Providing both forms makes the backend more robust to middle-end
changes [and possibly catches some missed optimizations].
2022-12-28 Roger Sayle <roger@nextmovesoftware.com>
gcc/ChangeLog
* config/i386/i386.md (*clzsi2_lzcnt_zext_2): define_insn_and_split
to match ZERO_EXTEND form of *clzsi2_lzcnt_zext.
(*clzsi2_lzcnt_zext_2_falsedep): Likewise, new define_insn to match
ZERO_EXTEND form of *clzsi2_lzcnt_zext_falsedep.

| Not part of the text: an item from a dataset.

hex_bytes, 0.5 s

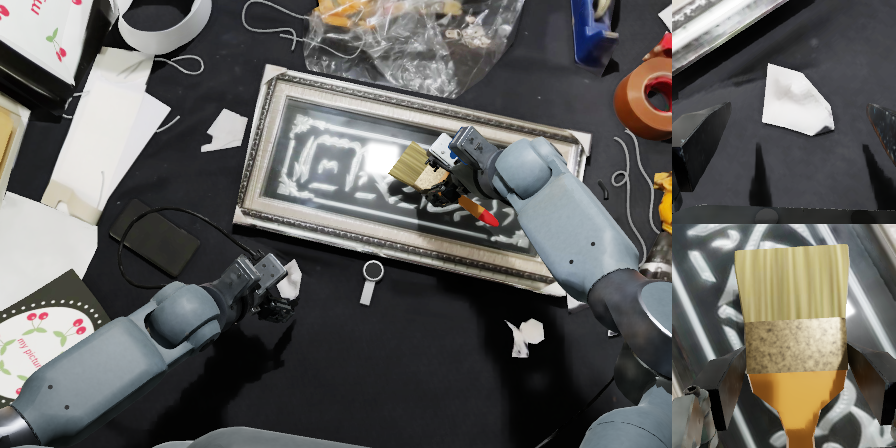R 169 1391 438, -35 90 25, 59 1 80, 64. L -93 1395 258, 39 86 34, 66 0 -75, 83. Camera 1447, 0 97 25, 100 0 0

(*bmi2_bzhi_zero_extendsidi_5): Likewise, new define_insn to match
ZERO_EXTEND form of *bmi2_bzhi_zero_extendsidi.
(*popcountsi2_zext_2): Likewise, new define_insn_and_split to match
ZERO_EXTEND form of *popcountsi2_zext.
(*popcountsi2_zext_2_falsedep): Likewise, new define_insn to match
ZERO_EXTEND form of *popcountsi2_zext_falsedep.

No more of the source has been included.